Mathematics and Physics at the Moiré Scale

Posted on 4/27/22 in Research Articles

The unique electronic, optical, and mechanical properties of 2D materials have recently sparked an extraordinary level of experimental, theoretical, and computational activity in the materials science and physics communities. Interest in the mathematics community has recently emerged to develop rigorous foundations, improved models, and computational methods. IPAM sponsored a workshop on “Theory and Computation for 2D Materials” during January 13-17, 2020 that facilitated exchanges between the mathematics community and the physics communities working on 2D materials.

Intense interest in 2D materials was sparked by the exfoliation of graphene, a single layer of carbon atoms with hexagonal structure by Geim and Novoselov in 2004. Graphene had previously been theoretically shown by Wallace (1947) to have a linear dispersion near conical Dirac points and later shown to have quasi-particles that propagate by a massless Dirac equation for a two-component wave function (in analogy to Dirac’s relativistic equation with four-component wave functions that propagate at the speed of light).  This analogy to Dirac’s relativistic equation has recently motivated the exploration of phenomena such as Klein’s paradox in graphene.  A rigorous and general approach by Weinstein and Fefferman to the derivation of the massless Dirac equation for the long wave, low energy wave packets in hexagon structures was presented by Michael Weinstein and an application to the investigation of edge states was presented by Alexis Druhot and Alexander Watson.

Placing a two-dimensional lattice on another with a small rotation gives rise to periodic “moiré” patterns on a superlattice scale much larger than the original lattice analogous to the beating of two waves with slightly different wavelength (see twisted hexagonal lattices below left). This effective large-scale fundamental domain has opened the possibility of discovering new phenomena at the moiré scale that were previously inaccessible at the atomistic scale.  An early example was the observation of the fractal Hofstadter butterfly in twisted bilayer graphene by Philip Kim, et al. (2013).  Mitchell Luskin and Paul Cazeaux gave presentations describing their general mathematical theory of moiré patterns in relaxed incommensurate 2D heterostructures (see relaxation of twisted bilayer hexagonal lattices below right).

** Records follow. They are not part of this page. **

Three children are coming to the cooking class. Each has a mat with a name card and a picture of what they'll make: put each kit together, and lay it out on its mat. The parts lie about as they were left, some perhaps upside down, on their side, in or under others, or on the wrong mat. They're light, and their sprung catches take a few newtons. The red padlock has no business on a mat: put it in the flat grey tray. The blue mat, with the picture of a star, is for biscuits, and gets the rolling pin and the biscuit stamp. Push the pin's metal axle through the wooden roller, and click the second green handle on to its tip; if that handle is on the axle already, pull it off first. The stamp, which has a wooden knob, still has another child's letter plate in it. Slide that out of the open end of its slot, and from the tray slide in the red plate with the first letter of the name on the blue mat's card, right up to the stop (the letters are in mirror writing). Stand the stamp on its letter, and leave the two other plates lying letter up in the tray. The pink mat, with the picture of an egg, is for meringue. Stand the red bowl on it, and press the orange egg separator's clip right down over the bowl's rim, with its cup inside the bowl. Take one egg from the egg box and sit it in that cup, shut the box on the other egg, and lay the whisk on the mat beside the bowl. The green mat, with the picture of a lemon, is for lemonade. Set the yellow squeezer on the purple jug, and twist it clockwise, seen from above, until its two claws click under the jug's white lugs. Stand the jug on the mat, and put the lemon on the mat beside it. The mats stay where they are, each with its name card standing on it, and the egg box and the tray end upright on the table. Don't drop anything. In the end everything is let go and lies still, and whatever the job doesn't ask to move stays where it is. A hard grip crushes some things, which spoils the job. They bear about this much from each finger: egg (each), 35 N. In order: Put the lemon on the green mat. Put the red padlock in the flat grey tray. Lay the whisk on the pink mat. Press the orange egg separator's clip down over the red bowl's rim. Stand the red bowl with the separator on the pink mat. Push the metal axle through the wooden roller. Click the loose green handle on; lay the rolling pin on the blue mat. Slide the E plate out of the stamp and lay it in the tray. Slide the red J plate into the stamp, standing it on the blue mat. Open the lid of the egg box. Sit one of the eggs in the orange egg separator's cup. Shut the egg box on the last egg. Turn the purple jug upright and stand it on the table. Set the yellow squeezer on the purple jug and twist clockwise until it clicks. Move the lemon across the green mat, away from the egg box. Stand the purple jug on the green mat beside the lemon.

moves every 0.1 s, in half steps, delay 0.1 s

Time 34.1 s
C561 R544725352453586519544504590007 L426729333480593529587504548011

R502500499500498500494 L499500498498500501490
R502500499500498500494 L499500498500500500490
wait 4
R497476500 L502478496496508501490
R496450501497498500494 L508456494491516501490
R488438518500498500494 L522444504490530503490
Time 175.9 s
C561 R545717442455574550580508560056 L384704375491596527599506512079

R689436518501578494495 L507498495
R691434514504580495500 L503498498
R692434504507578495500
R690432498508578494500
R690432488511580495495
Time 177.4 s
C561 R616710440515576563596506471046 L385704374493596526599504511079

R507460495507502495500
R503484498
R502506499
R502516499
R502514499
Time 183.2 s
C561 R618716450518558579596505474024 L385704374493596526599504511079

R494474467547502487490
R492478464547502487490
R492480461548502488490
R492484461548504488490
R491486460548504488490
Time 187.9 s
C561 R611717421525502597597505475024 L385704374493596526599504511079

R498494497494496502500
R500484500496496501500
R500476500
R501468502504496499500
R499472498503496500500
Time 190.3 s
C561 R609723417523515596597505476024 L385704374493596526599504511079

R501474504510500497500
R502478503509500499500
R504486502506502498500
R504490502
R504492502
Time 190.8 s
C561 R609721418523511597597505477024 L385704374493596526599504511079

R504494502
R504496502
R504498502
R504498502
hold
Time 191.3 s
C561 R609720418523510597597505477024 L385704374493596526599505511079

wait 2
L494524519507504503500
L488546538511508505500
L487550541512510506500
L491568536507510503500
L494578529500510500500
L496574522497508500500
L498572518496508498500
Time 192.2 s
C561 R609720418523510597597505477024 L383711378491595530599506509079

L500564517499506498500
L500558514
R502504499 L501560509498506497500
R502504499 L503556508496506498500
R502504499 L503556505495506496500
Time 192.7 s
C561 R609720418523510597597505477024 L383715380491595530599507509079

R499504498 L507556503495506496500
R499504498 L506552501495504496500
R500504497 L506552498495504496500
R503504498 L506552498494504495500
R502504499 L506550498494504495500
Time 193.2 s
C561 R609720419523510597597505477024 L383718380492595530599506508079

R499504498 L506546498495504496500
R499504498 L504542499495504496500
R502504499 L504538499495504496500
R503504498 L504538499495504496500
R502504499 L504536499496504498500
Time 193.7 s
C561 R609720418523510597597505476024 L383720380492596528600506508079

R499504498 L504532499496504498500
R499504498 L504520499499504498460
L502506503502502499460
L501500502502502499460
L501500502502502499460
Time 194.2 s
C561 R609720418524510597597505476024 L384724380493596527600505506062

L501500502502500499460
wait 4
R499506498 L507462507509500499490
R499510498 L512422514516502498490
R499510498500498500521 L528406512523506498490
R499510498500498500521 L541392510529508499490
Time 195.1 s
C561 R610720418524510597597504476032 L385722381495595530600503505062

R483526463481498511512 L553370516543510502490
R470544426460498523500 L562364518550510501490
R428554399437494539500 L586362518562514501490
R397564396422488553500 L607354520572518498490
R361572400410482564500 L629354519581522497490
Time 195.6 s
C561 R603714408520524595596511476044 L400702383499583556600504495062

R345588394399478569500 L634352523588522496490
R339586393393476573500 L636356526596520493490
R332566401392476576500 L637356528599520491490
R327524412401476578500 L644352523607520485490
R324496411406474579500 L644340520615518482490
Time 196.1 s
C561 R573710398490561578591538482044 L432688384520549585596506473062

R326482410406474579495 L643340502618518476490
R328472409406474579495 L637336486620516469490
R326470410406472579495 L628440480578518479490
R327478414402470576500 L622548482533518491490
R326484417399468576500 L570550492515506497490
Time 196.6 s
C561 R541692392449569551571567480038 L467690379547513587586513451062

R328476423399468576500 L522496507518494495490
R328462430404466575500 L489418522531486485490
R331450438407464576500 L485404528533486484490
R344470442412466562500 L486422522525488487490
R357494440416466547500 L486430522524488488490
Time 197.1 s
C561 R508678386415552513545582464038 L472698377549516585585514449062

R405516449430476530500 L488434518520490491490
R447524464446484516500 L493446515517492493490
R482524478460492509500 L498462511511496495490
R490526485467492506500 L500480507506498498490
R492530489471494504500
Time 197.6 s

Rafi Bistrizter and Allan MacDonald (2010) developed a low energy continuum model for the electronic structure of twisted bilayer graphene at the moiré scale and showed that the group velocity of electronic quasi-particles is nearly zero at a “magic” angle of approximately 1°, when the interlayer coupling balances the separation of the Dirac cones of the twisted bilayer. This low group velocity and the localization of the electron density led Bistrizter and MacDonald to suggest that correlated electronic phases such as unconventional superconductivity and Mott insulation might be observed in magic angle twisted bilayer graphene.  Such an observation (2018) by Pablo Jarillo-Herrero’s group galvanized the scientific world and has led to an intense synergistic development and investigation of new correlated physics models in parallel with experimental investigations.

MacDonald gave an overview of his recent research on the electronic and optical properties of 2D moiré superlattices and Francisco Guinea, another pioneer in the theory of 2D materials, gave a presentation on electron-electron interactions in graphene systems.  Theorists and mathematicians gave lectures on Wannier functions for 2D layered materials (Shiang Fang), band-free approaches (Stephen Carr), and momentum space methods for relaxed incommensurate bilayers (Daniel Massatt).

Novel 2D heterostructures beyond twisted bilayer graphene are actively being investigated in the search for new platforms for correlated physics.  Zoe Zhu gave theory and computation for twisted trilayer graphene (see figure below) that highlighted the challenges presented by moiré of moiré structures.  Experimental results demonstrating correlated phenomena for twisted trilayer graphene were then presented by Ke Wang.

Mathematics and physics at the moiré scale continues to be intensely investigated and has been a major theme in the IPAM long program on Advancing Quantum Mechanics with Mathematics and Statistics.  An informal mini workshop will be held during May 18-20, 2022.